S&P Spotlights Differences In Two Big Japan ETFs

The WisdomTree Japan Hedged Equity Fund DXJ and the iShares MSCI Japan ETF EWJ are two of this year's most prolific asset-gathering ETFs.

Overall Japan ETFs raked in $2 billion last month, bringing the year-to-date total to $28 billion, according to BlackRock data.

DXJ and EWJ have accounted for over half the inflows to Japan ETFs, combining for nearly $14.5 billion worth of inflows, placing the funds second and third, respectively, behind the SPDR S&P 500 SPY in 2013 asset-gathering proficiency.

While DXJ and EWJ are both Japan ETFs, how they deliver investor returns is quite different. DXJ has risen to acclaim because, in addition to exposure to Japanese stocks, the fund also shorts the yen. That means DXJ is a "currency hedged" ETF. EWJ does not feature a USD/JPY hedge.

Related: Hedged Yen ETFs Could Have Much More Upside.

"A weakening yen is needed to extend the market rally, and structural reforms to labor and corporate tax are needed to make that happen," according to a new research note from S&P Capital IQ.

In a year in which investors have had few options for noticeable gains outside of the U.S., DXJ in particular has stood tall. The fund has surged 24.9 percent compared to 18.8 percent for EWJ, proving the hedged yen component is an efficacious strategy. What often gets lost in the hedged currency shuffle is another critical element to DXJ's success.

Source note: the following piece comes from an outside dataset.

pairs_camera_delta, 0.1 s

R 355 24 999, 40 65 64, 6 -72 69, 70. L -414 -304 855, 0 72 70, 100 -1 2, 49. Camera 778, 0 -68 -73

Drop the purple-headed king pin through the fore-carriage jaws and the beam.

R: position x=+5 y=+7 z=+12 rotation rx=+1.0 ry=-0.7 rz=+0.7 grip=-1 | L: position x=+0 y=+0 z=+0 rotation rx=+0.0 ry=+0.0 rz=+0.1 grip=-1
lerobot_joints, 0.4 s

That being a screen employed by WisdomTree to ensure the ETF's 310 equity holdings derive the bulk of their revenue from outside of Japan. Still, neither ETF is impervious to the effects of a stronger yen. In the past three months, the CurrencyShares Japanese Yen Trust FXY is up 5.1 percent. Over the same time, DXJ is down 8.8 percent while EWJ has lost 3.3 percent.

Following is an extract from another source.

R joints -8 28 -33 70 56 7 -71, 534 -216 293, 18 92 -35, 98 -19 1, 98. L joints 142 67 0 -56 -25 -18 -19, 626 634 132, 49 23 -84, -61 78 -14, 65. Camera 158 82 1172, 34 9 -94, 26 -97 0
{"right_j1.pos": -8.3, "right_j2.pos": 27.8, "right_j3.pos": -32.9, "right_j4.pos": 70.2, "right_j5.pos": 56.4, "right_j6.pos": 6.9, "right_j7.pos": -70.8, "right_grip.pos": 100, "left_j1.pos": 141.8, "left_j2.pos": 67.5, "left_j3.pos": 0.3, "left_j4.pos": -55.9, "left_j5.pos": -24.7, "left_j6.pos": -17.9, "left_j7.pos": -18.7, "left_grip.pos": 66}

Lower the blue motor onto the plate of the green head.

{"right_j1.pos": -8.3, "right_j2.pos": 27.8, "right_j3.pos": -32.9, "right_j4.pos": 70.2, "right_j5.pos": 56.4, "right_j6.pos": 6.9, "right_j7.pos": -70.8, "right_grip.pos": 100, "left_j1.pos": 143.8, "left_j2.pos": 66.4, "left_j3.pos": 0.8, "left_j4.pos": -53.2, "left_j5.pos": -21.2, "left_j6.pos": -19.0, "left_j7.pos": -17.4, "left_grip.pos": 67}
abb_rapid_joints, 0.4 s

S&P Capital IQ has Overweight ratings on both ETFs, but acknowledges a preference for EWJ should the yen continue to strengthen.

"While investors have flocked to both ETFs as a way to benefit from the Japanese economic recovery, these two offerings are different, which should impact their performance if the Japanese market remains range-bound, as S&P Capital IQ Equity Strategy expects. If the slide of the last three months continues, we contend that EWJ will be a better choice to invest in. EWJ's diversified weightings and its lower dependence on export sensitive sectors should help it outperform DXJ," said the research firm.

Conversely, a sharp turn lower in the yen would lead to more upside for DXJ. DXJ charges 0.48 percent year while EWJ's annual expense ratio is 0.5 percent.

Investors looking to participate in a Japan reflation trade with more domestic concentration can consider the newly minted WisdomTree Japan Hedged SmallCap Equity Fund DXJS, which debuted in late June. DXJS, the small-cap equivalent of DXJ, devotes over half its weight to discretionary and industrial names, giving investors exposure to a rebound in Japan's domestic economy. DXJS was not mentioned in the S&P note.